The ideas and government policies I fear are the same ones that were
feared and criticized long ago by Adam Smith.
The
substance of such ideas and policies are claims and presuppositions
that following private self-interest is always wrong, that people
are not rational and not moral and should be controlled, guided, and
made better by the anointed who know what is good for the rest of
us. Thus the rulers acting in the public interest must restrain
freedom in favor of higher values and goals they choose to set.
We
lived in such a system in the past, but I see its many symptoms
again in Europe today, and probably, dare I say, in this country as
well.
And
finally, there is another danger: the emergence of nonideological
but very aggressive “isms,” which are really quite new. Let me at
least name them:
- We
all care about human rights, but I am afraid of “human rightism.”
- We
all want to have a healthy environment, but I see the danger in
environmentalism.
- To
put it politically correctly, I admire the second gender, but I fear
feminism.
- We
all are enriched by other cultures, but not by multiculturalism.
- I am
aware of the importance of voluntary associations, but I fear NGOism.
In The
Theory of Moral Sentiments, published in 1759, Adam Smith tried to
understand those who seek to restrain our liberty. He wrote that
they want to “arrange the different members of a great society with
as much ease as the hand arranges the different pieces upon a
chessboard.” They do not consider that the “pieces upon the
chessboard have no other principle of motion besides that which the
hand impresses upon them; but that, in the great ‘chessboard’ of
human society, every single piece has a principle of motion of its
own, altogether different from that which the legislature might
choose to impress upon it.”
I see
the current all-embracing legislation influenced by the powerful
special-interest groups representing the new “isms” to be a real
danger to the liberty of all of us.
There
is no other way for us to preserve liberty than going back to
classical liberalism, than going back to the ideas of Adam Smith and
to the Foundation for Economic Education.
President
Václav Klaus is Europe’s premier political advocate of classical
liberalism and economic freedom. Born in Prague in 1941, he earned
his Ph.D. from the University of Economics in Prague, and also
studied in Italy and the United States. His discovery of the
writings of Ludwig von Mises, Friedrich Hayek, and Milton Friedman
changed forever the way he looked at the world.
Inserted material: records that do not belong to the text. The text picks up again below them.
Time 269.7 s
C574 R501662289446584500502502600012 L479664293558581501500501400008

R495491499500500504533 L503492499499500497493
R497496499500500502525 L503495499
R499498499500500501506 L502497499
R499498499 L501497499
Following the Velvet Revolution of 1989, which ended communist rule
in Czechoslovakia, Dr. Klaus served as the minister of finance and
then prime minister from 1992 to 1997. During that time he guided
one of the most successful transformations from Soviet-style
socialism to a vibrant market economy.
In
February 2003 Václav Klaus was elected the President of the Czech
Republic. In this role he continues to be an eloquent and
uncompromising voice for liberty and a staunch critic of growing
centralized power and control in the European Union. We are very
privileged to present President Klaus the 2006 Adam Smith Award for
Excellence in Free-Market Education.